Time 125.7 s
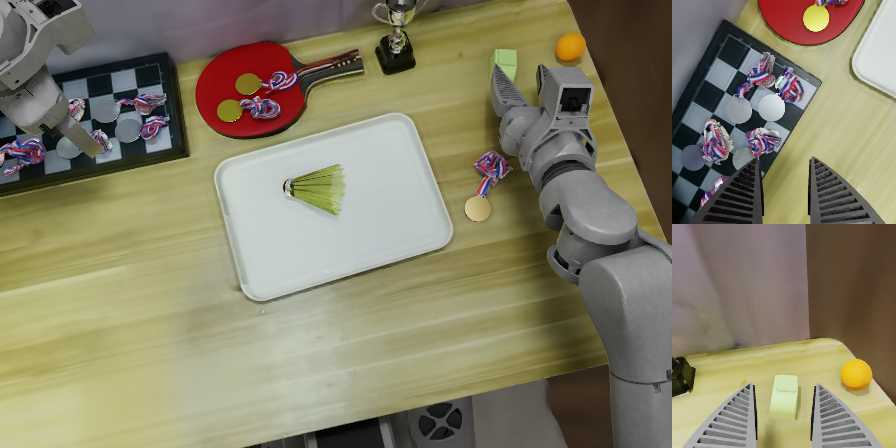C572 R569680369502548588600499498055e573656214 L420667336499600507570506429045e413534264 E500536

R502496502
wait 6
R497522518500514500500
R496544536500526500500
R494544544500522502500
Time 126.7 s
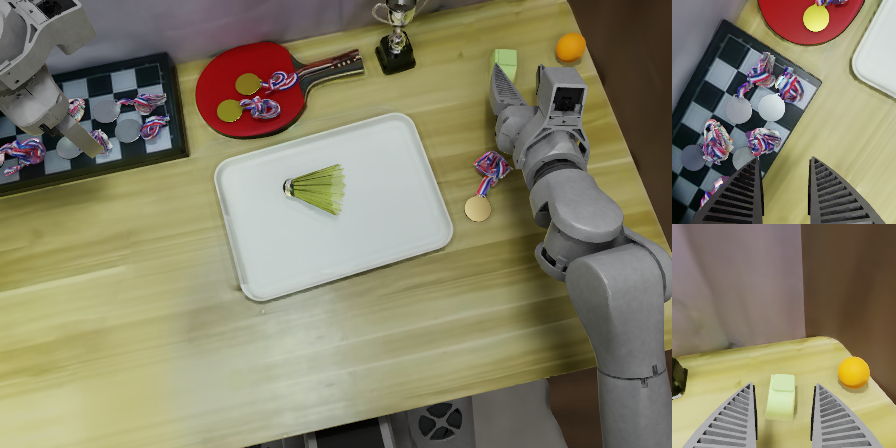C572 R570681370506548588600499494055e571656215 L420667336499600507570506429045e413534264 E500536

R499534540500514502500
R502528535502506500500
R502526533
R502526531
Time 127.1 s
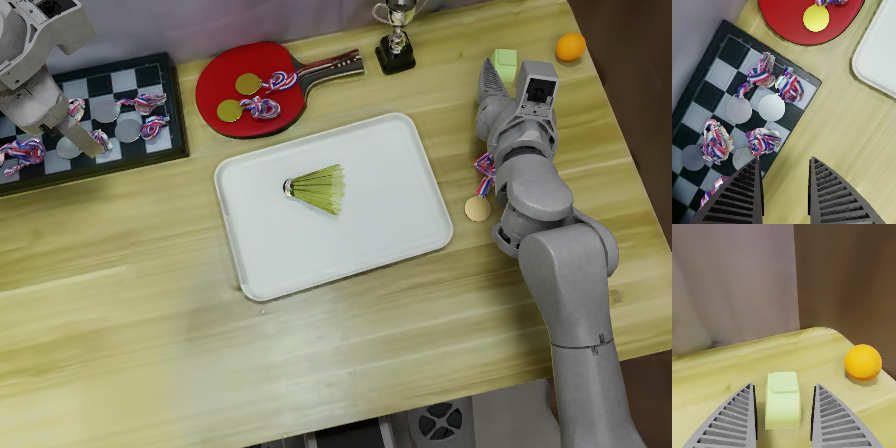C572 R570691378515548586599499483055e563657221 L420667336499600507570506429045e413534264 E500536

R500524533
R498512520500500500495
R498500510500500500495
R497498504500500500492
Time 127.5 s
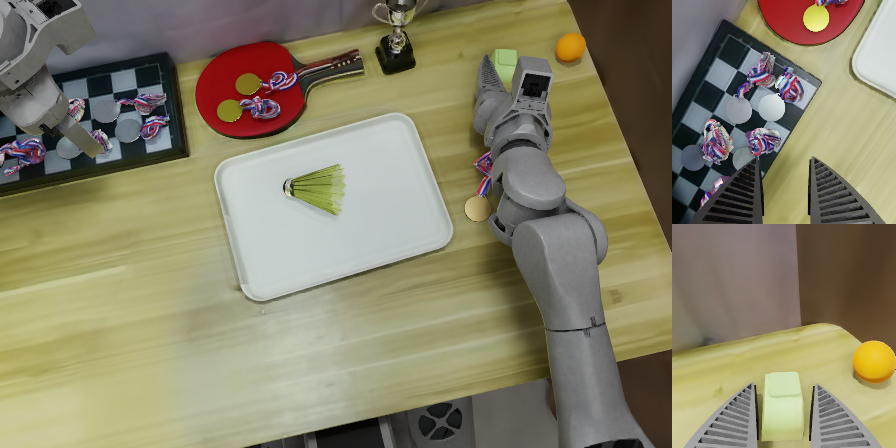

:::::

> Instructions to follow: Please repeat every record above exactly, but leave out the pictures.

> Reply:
Time 125.7 s
C572 R569680369502548588600499498055e573656214 L420667336499600507570506429045e413534264 E500536

R502496502
wait 6
R497522518500514500500
R496544536500526500500
R494544544500522502500
Time 126.7 s
C572 R570681370506548588600499494055e571656215 L420667336499600507570506429045e413534264 E500536

R499534540500514502500
R502528535502506500500
R502526533
R502526531
Time 127.1 s
C572 R570691378515548586599499483055e563657221 L420667336499600507570506429045e413534264 E500536

R500524533
R498512520500500500495
R498500510500500500495
R497498504500500500492
Time 127.5 s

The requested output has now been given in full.